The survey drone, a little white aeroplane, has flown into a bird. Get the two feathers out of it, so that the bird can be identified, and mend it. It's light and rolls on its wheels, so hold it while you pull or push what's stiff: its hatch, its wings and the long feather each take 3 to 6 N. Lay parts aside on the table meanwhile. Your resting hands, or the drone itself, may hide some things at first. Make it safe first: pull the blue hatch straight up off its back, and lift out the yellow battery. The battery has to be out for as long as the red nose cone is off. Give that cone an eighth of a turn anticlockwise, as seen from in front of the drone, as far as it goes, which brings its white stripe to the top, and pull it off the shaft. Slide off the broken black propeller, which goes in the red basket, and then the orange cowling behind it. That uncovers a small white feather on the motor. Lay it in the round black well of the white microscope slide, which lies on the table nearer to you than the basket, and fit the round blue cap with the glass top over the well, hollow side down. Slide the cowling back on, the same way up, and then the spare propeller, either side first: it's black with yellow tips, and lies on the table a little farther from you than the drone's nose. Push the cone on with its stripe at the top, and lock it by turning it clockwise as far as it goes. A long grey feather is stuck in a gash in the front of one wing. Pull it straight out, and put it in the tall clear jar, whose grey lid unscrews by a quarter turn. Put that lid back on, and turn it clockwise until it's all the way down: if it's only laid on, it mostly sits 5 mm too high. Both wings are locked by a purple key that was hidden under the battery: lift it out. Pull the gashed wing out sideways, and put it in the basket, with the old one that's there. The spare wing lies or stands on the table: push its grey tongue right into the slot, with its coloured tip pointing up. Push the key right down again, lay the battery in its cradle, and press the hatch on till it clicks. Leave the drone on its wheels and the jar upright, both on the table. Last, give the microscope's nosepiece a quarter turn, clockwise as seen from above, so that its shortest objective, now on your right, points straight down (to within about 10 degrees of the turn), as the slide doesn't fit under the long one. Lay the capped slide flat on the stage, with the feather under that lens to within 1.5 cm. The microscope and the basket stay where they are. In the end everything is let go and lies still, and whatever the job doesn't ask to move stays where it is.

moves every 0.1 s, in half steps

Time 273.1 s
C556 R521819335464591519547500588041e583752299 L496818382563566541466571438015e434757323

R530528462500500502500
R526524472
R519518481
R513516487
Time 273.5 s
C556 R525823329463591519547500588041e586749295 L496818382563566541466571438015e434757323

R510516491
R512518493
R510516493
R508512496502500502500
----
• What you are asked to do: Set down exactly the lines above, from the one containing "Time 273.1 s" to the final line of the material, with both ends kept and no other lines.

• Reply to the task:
Time 273.1 s
C556 R521819335464591519547500588041e583752299 L496818382563566541466571438015e434757323

R530528462500500502500
R526524472
R519518481
R513516487
Time 273.5 s
C556 R525823329463591519547500588041e586749295 L496818382563566541466571438015e434757323

R510516491
R512518493
R510516493
R508512496502500502500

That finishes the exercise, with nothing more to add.